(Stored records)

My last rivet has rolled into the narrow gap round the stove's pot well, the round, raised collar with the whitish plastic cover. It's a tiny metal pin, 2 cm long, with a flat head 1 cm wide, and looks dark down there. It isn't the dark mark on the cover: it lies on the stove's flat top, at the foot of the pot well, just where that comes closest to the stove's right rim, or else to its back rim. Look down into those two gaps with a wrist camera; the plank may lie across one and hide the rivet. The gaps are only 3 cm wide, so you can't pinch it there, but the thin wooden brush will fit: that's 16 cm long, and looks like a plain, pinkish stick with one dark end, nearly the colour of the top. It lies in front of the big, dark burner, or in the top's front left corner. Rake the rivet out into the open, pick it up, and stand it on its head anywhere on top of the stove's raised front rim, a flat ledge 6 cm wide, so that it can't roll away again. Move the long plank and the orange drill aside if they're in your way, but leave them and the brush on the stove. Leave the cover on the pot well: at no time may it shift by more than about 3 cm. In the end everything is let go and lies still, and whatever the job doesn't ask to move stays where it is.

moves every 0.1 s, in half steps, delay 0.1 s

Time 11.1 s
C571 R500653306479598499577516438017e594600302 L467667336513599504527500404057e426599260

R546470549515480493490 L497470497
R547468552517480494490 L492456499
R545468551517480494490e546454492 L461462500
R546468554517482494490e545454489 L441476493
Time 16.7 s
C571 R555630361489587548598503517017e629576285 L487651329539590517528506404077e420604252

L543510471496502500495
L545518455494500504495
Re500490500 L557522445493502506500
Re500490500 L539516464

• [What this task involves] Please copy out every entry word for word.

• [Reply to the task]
My last rivet has rolled into the narrow gap round the stove's pot well, the round, raised collar with the whitish plastic cover. It's a tiny metal pin, 2 cm long, with a flat head 1 cm wide, and looks dark down there. It isn't the dark mark on the cover: it lies on the stove's flat top, at the foot of the pot well, just where that comes closest to the stove's right rim, or else to its back rim. Look down into those two gaps with a wrist camera; the plank may lie across one and hide the rivet. The gaps are only 3 cm wide, so you can't pinch it there, but the thin wooden brush will fit: that's 16 cm long, and looks like a plain, pinkish stick with one dark end, nearly the colour of the top. It lies in front of the big, dark burner, or in the top's front left corner. Rake the rivet out into the open, pick it up, and stand it on its head anywhere on top of the stove's raised front rim, a flat ledge 6 cm wide, so that it can't roll away again. Move the long plank and the orange drill aside if they're in your way, but leave them and the brush on the stove. Leave the cover on the pot well: at no time may it shift by more than about 3 cm. In the end everything is let go and lies still, and whatever the job doesn't ask to move stays where it is.

moves every 0.1 s, in half steps, delay 0.1 s

Time 11.1 s
C571 R500653306479598499577516438017e594600302 L467667336513599504527500404057e426599260

R546470549515480493490 L497470497
R547468552517480494490 L492456499
R545468551517480494490e546454492 L461462500
R546468554517482494490e545454489 L441476493
Time 16.7 s
C571 R555630361489587548598503517017e629576285 L487651329539590517528506404077e420604252

L543510471496502500495
L545518455494500504495
Re500490500 L557522445493502506500
Re500490500 L539516464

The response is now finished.